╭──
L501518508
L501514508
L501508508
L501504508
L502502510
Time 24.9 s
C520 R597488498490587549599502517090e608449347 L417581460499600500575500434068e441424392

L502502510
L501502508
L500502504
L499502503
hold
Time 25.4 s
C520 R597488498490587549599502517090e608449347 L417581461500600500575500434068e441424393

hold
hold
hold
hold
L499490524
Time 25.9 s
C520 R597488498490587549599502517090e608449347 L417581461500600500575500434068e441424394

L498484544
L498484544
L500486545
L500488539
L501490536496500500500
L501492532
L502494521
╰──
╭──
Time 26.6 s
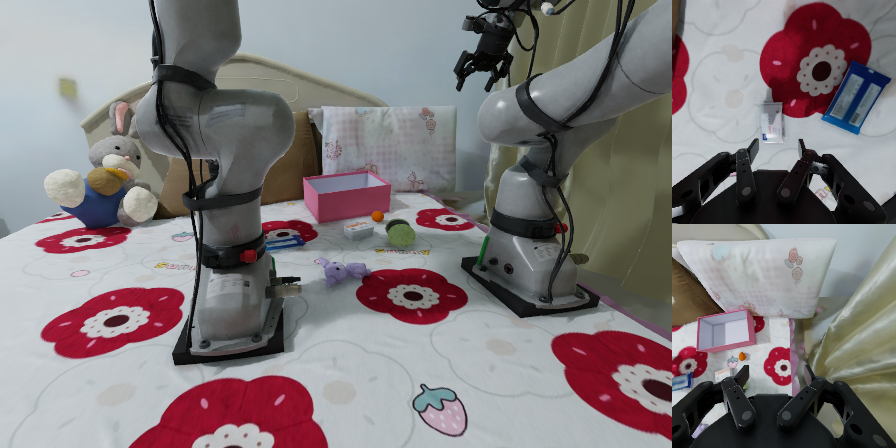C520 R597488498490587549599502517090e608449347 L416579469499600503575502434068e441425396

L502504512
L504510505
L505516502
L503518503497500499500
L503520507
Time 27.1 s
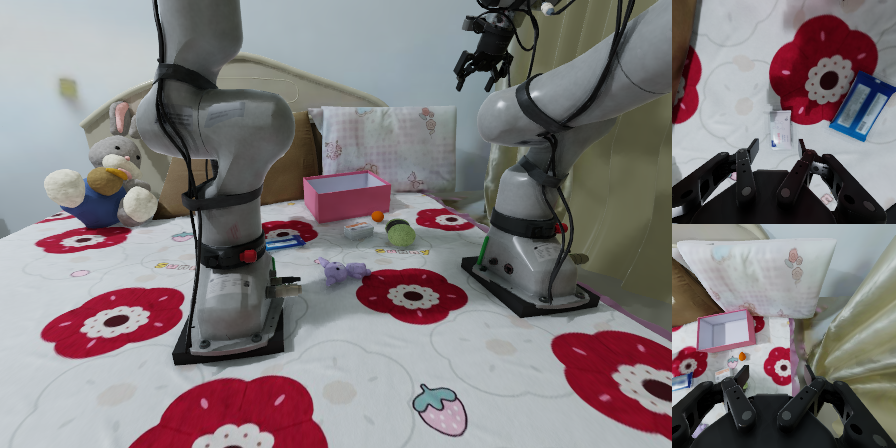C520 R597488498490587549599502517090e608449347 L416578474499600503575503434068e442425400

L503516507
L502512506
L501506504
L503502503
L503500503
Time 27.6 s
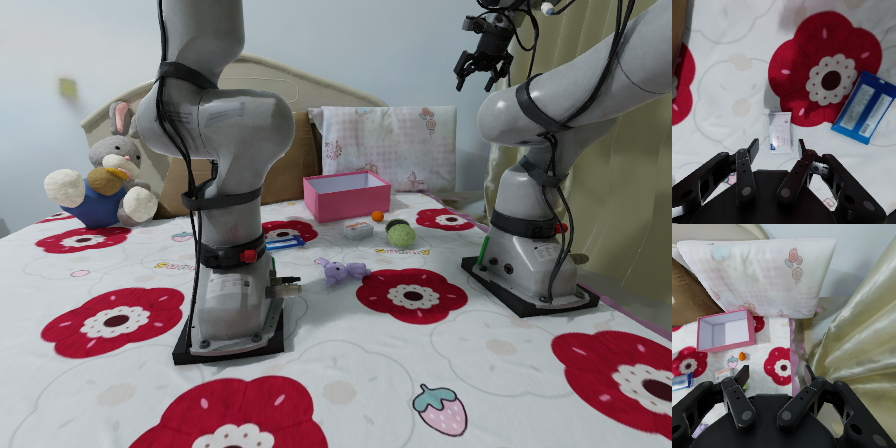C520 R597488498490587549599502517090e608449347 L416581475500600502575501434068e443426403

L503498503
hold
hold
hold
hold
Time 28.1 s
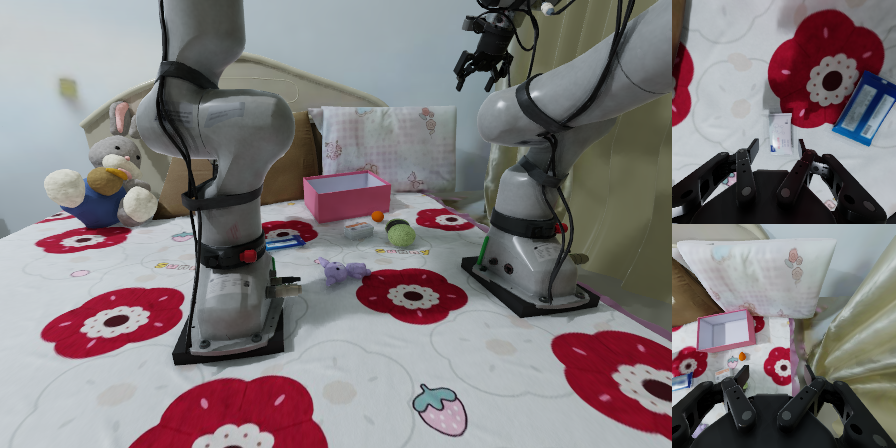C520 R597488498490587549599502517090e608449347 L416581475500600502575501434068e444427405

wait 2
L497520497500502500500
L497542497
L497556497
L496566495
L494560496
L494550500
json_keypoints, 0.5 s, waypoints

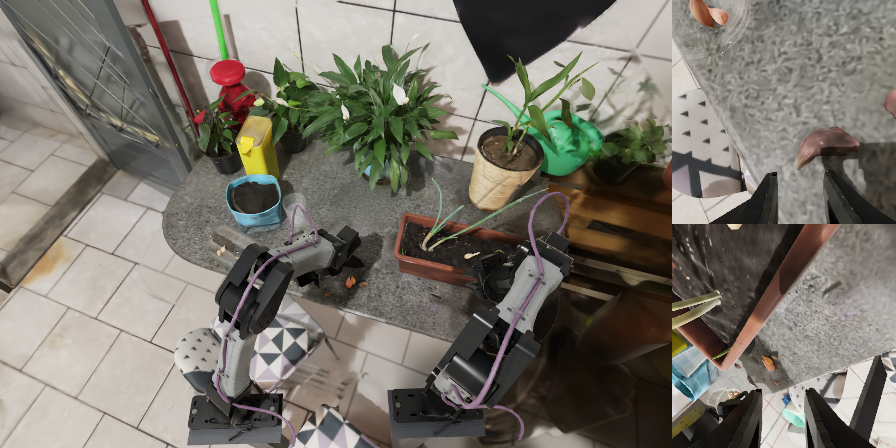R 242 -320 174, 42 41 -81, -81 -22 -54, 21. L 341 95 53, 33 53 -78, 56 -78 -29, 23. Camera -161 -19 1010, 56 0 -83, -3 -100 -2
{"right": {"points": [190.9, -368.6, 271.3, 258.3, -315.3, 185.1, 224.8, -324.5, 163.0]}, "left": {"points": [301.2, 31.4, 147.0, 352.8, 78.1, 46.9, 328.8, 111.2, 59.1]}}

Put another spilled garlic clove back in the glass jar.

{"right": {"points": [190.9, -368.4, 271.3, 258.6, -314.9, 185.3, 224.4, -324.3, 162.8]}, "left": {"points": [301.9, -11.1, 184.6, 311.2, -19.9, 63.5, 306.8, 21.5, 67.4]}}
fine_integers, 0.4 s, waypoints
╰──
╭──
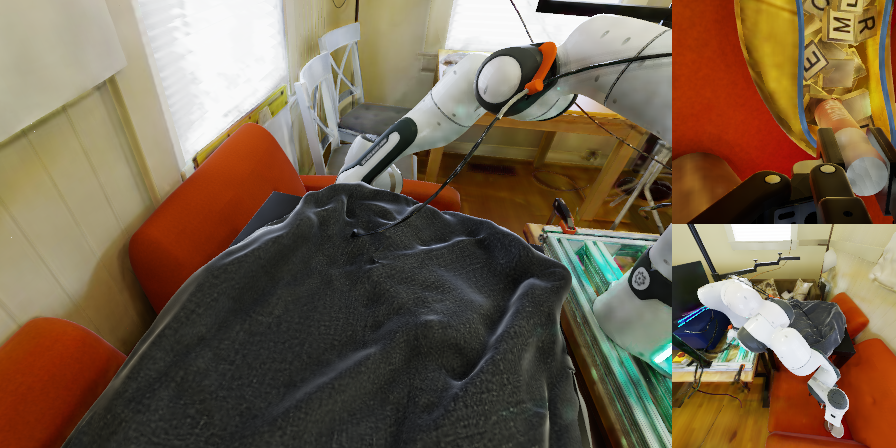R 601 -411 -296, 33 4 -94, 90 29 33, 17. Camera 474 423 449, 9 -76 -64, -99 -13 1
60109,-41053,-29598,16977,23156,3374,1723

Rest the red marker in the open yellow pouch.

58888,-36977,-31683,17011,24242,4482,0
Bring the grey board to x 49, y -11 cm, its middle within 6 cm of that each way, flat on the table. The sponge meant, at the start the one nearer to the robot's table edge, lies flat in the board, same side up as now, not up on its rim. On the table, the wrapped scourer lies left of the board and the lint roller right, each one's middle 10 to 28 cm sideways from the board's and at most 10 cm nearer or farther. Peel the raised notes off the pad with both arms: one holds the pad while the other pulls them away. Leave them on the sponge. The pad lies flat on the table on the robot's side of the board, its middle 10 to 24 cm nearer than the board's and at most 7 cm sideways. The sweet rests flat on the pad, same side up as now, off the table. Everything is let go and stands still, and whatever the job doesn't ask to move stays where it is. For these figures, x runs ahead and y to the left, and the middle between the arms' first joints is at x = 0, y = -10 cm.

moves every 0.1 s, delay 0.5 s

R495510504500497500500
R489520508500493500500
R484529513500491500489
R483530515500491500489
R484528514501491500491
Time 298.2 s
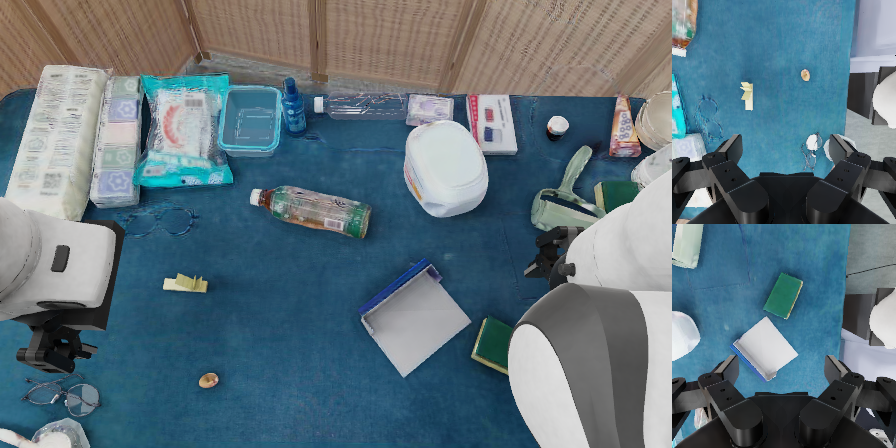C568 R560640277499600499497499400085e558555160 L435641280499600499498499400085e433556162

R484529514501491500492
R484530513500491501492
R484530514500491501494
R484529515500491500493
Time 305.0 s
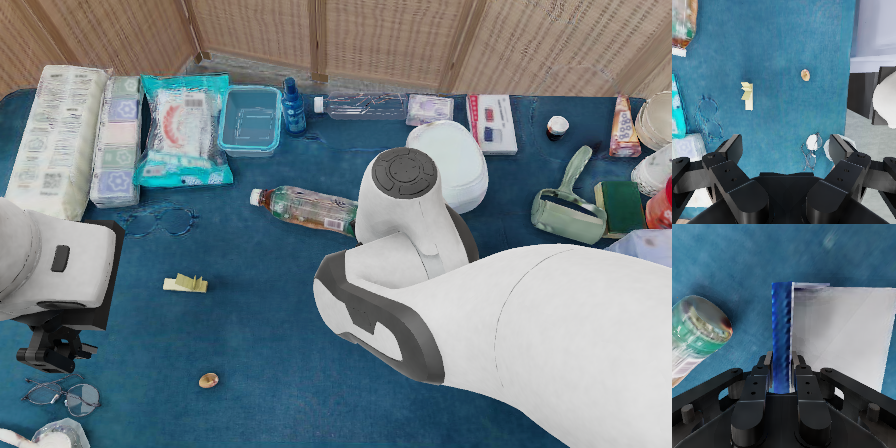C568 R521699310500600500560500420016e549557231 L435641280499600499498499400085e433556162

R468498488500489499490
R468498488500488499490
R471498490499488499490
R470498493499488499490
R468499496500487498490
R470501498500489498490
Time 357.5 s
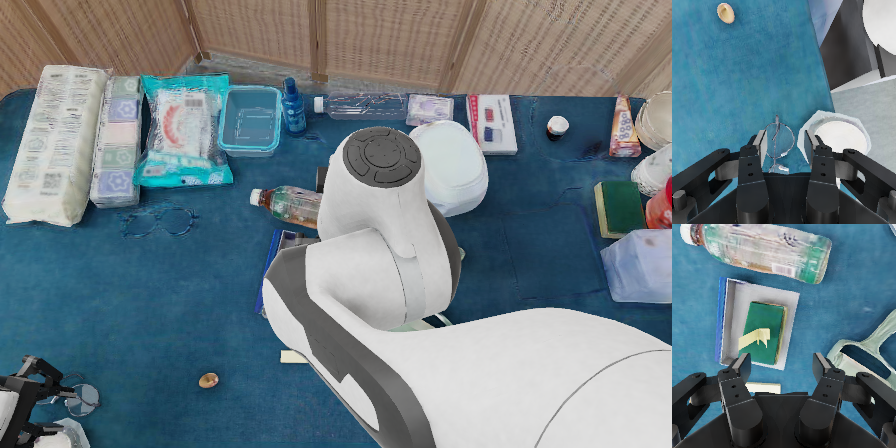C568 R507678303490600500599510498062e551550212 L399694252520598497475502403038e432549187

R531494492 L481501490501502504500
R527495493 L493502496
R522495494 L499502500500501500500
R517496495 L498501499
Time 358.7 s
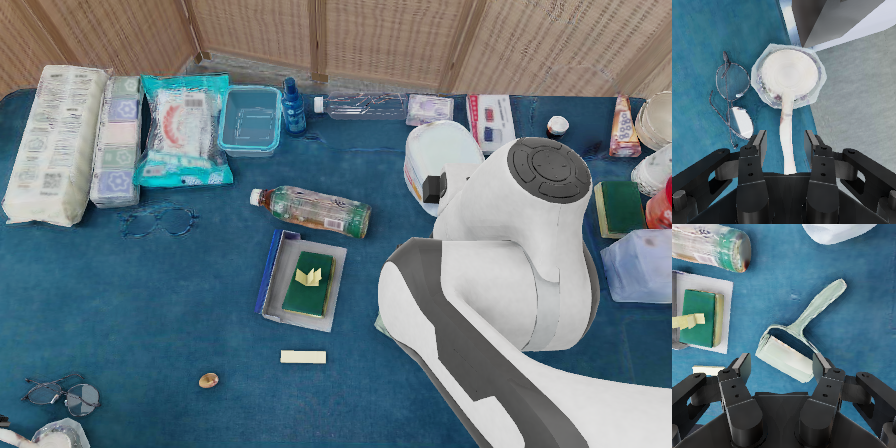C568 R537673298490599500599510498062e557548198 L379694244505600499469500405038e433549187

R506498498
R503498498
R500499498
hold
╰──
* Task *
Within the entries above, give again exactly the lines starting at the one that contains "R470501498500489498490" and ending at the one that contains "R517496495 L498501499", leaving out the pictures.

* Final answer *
R470501498500489498490
Time 357.5 s
C568 R507678303490600500599510498062e551550212 L399694252520598497475502403038e432549187

R531494492 L481501490501502504500
R527495493 L493502496
R522495494 L499502500500501500500
R517496495 L498501499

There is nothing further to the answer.